A Chinese court on Tuesday upheld the death sentence of a Canadian man convicted of drug trafficking, one of a series of legal cases that have driven a diplomatic rift between Beijing and Ottawa.
Published : 10 Aug 2021, 12:22 PM
The Canadian, Robert Lloyd Schellenberg, was initially sentenced to 15 years in prison for methamphetamine trafficking. But in 2019 he was handed a death sentence in a one-day retrial, one month after Canadian authorities arrested Meng Wanzhou, an executive with a Chinese telecommunications company.
The court’s ruling on Schellenberg’s appeal came as Meng’s case in Canada was entering its final arguments. She is fighting an extradition request from the United States on fraud charges.
The arrest of Meng, the chief financial officer of Huawei, sharply increased tensions between Canada and China. Shortly after Meng was arrested, two Canadians — former diplomat Michael Kovrig and businessman Michael Spavor — were detained in China on charges of espionage. They were tried in March and are awaiting verdicts.
Hu Xijin, the editor of the Communist Party-owned Global Times newspaper, warned in 2018 that if Meng were extradited, “China’s revenge will be far worse than detaining a Canadian.”
A lower court had ruled that Schellenberg worked with others to smuggle 490 pounds of methamphetamines. Schellenberg’s lawyers had warned him that an appeal of his 2018 sentence could result in harsher punishment.
Still, the swiftness of his 2019 retrial stunned observers, with human rights advocates and legal experts saying that the timing sent a strong signal that his case was now a political matter.
The rejection of Schellenberg’s appeal Tuesday had been seen as a near certainty.

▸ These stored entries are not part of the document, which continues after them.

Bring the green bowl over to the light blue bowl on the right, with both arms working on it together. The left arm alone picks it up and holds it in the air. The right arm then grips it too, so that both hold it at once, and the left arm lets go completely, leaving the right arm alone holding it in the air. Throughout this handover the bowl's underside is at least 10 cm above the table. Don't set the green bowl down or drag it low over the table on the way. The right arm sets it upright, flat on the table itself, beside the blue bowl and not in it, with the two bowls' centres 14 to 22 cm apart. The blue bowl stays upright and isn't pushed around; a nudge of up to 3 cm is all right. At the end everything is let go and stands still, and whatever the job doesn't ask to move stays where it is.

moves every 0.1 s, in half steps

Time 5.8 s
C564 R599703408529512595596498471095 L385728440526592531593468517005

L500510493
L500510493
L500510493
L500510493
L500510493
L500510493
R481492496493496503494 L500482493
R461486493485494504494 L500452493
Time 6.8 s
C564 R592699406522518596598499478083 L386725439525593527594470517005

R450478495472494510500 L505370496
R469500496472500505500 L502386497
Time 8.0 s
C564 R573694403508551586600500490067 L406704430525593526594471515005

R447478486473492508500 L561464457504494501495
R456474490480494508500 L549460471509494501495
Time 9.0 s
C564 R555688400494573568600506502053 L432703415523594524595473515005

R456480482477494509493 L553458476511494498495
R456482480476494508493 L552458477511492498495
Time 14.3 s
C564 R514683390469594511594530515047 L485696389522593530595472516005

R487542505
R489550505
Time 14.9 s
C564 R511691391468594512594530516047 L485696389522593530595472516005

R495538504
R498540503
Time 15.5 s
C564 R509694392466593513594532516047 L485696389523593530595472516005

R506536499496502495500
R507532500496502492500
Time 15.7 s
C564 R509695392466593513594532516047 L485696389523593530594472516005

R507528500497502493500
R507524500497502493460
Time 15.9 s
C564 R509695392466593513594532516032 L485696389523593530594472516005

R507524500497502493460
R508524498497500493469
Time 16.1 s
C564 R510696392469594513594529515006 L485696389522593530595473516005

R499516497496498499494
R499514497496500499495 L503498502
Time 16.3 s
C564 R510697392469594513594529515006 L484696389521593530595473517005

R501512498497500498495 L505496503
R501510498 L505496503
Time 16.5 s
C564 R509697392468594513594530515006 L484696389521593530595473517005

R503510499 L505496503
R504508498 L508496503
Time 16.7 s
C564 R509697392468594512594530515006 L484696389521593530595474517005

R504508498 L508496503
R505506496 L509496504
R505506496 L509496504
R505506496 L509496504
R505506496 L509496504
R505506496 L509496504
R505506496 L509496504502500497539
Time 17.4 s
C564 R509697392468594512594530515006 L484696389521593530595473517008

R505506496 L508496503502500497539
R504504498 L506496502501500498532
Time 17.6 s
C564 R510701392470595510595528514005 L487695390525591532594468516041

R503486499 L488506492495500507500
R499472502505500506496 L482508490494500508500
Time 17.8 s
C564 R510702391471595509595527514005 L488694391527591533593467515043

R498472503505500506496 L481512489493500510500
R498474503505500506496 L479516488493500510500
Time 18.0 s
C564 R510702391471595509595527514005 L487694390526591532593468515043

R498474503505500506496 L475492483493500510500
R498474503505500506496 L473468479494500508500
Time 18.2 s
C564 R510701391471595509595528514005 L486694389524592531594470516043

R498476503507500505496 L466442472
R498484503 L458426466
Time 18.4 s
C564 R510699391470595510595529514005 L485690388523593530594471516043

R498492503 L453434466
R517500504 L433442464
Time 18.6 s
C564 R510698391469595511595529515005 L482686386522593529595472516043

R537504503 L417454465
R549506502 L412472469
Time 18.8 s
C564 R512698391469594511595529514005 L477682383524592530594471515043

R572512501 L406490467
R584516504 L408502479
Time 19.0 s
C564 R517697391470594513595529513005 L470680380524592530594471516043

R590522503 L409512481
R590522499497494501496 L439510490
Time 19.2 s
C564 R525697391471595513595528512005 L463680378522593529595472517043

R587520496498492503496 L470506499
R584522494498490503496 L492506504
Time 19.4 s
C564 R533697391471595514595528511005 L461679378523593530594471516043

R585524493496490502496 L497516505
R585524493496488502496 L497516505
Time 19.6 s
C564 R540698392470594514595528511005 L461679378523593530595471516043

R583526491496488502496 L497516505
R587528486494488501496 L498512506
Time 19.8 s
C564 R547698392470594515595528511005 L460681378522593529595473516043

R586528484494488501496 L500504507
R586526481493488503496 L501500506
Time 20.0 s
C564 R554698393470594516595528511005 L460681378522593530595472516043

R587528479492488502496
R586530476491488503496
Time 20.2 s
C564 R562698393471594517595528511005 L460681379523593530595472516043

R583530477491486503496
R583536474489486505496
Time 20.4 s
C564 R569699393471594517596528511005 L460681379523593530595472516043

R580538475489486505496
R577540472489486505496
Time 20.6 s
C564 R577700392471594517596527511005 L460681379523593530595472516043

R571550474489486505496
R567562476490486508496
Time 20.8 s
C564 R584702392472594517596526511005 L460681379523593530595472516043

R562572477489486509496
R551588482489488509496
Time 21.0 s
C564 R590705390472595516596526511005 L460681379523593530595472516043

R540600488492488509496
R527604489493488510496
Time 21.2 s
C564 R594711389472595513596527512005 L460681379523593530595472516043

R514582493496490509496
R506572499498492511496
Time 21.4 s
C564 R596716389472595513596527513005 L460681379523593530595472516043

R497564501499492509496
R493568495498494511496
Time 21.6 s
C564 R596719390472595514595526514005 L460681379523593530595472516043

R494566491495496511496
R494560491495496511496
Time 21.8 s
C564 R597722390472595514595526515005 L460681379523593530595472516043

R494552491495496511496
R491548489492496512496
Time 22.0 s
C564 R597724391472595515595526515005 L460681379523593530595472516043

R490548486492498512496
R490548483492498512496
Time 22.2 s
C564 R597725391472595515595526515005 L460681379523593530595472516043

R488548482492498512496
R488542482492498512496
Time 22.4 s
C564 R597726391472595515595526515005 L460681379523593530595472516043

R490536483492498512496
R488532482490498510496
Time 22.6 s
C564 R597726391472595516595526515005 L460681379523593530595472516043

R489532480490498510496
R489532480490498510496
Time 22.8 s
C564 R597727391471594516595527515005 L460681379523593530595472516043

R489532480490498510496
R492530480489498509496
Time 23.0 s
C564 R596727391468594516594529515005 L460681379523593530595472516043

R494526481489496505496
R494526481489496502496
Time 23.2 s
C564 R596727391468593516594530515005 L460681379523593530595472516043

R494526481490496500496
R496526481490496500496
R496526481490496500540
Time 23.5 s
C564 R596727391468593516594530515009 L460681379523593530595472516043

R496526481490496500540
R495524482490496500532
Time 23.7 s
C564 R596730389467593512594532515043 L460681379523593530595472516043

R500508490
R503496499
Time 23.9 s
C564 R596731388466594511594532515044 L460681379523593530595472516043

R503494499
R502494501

The High People’s Court of Liaoning province in northeastern China said in a statement Tuesday that “the facts found in the first instance were clear, the evidence was reliable and sufficient, the conviction was accurate, the sentence was appropriate, and the trial procedures were legal.”
His case will be reviewed by China’s highest court, the Supreme People’s Court, which is standard procedure for death-penalty cases.